The association of the H19 rs4929984 polymorphism was replicated in the Portsmouth VA family trios. Polytomous logistic regression (37) is capable of disentangling direct maternal, direct fetal, and parent of origin associations and reveals that the association is due to parent of origin, not to direct association with maternal genotypes. Analyses of the effect of the maternally- and paternally-transmitted alleles at rs4929984 indicate that maternal inheritance of the A allele results in an average 89g decrease (adjusted for covariables; Table 3), while paternal inheritance of the same allele results in an average 78g increase in birth weight. These associations remain if only the paternally- or maternally-transmitted alleles are included in the regression model, but with smaller effect sizes (maternal allele, 74g, p = 0.02; paternal allele, 60g, p = 0.05), consistent with the possibility of mutual confounding due to opposite associations with the same allele depending on parental origin. This may be why paternal genotypes are not directly associated with birth weight in the Virginia population. The maternally-transmitted allele may confound the ability to detect an association with paternal genotype due to its opposite and slightly larger effect. Analyses within maternal genotypic classes (Table 4) that eliminate variation due to the maternal genotype and maternally-transmitted allele illustrate that the paternal allele has a consistent association in the opposite direction of the maternal allele.
The association of rs217727 with birth weight (26) was strongest for the first born child, suggesting a contribution from in utero growth constraint in first pregnancies. To determine if a similar effect exists among our participants, we distinguished between first and subsequent pregnancies (Table 3). Among multiparous women, the maternally transmitted allele had a significant effect, but not among primiparous women. However, the estimated effect size of the maternal allele was similar within both groups, and the nonsignificant result may be due to lack of statistical power in the comparatively small subset (N = 228). Interestingly, the paternally-transmitted allele was significantly associated only among primiparous mothers, suggesting a pattern similar to that previously observed for maternal genotypes of rs217727.

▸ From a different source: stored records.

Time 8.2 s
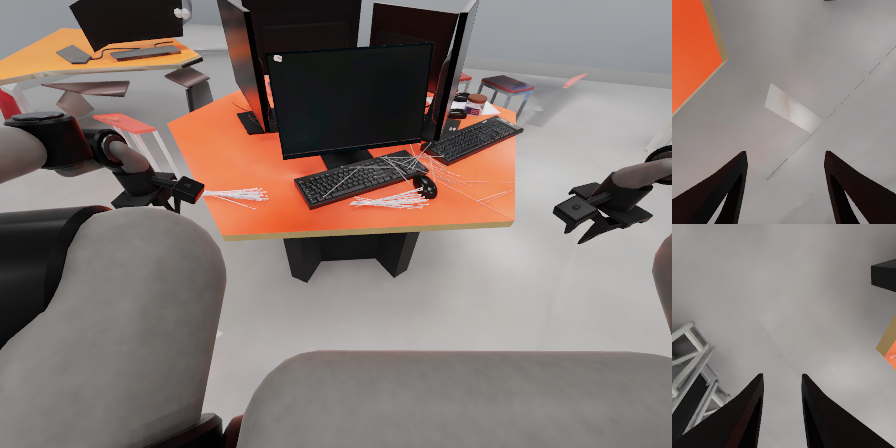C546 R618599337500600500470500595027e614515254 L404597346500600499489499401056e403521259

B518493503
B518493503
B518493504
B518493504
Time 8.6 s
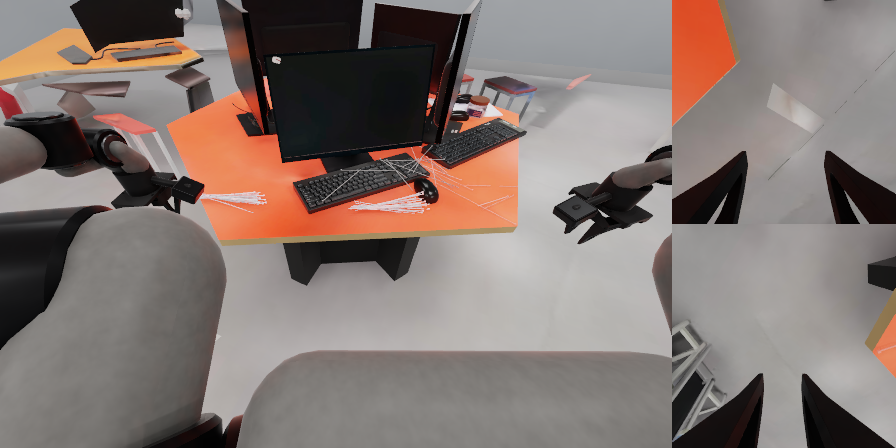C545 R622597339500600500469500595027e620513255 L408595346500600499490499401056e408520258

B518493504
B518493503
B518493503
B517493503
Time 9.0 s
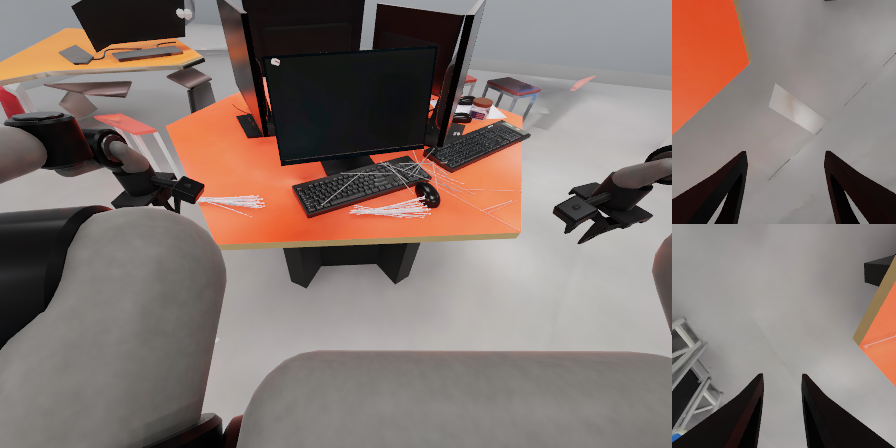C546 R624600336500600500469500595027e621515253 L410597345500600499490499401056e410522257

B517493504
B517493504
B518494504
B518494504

A functional basis for the opposite direction of association of parentally-transmitted alleles of rs4929984 requires explanation. The imprinting of both IGF2 and H19 is under the control of an imprinting control region (ICR) with seven CTCF binding sites that resides 500 – 5,200 nucleotides upstream of H19. The significantly associated SNPs near H19 flank the ICR (rs4929984 upstream, rs2251375 and rs2067051 downstream). Therefore, it is unlikely that these SNPs directly disrupt the insulator function of CTCF binding. However, these SNPs may be in linkage disequilibrium with variants that alter CTCF binding or affect the methylation of the ICR and its ability to block IGF2 access to an enhancer 3’ of H19. Alternatively, these SNPs, or ones in linkage disequilibrium with them, may affect the level of H19 transcription or stability. Given the competitive use of the H19 ICR by IGF2 and H19 and the activity of those loci on different parental chromosomes, it is quite feasible that the same genetic variant could promote fetal growth when on the paternally-inherited chromosome and retard fetal growth when on the maternally-inherited chromosome. Interestingly, the pattern of birth weight variation we have observed with respect to rs4929984 closely resembles the “bipolar” (homozygotes similar, with one type of heterozygote smaller and the other larger) dominance pattern of imprinting for postnatal growth found at some genomic regions in an intercross of the large vs. small inbred mouse lines (40).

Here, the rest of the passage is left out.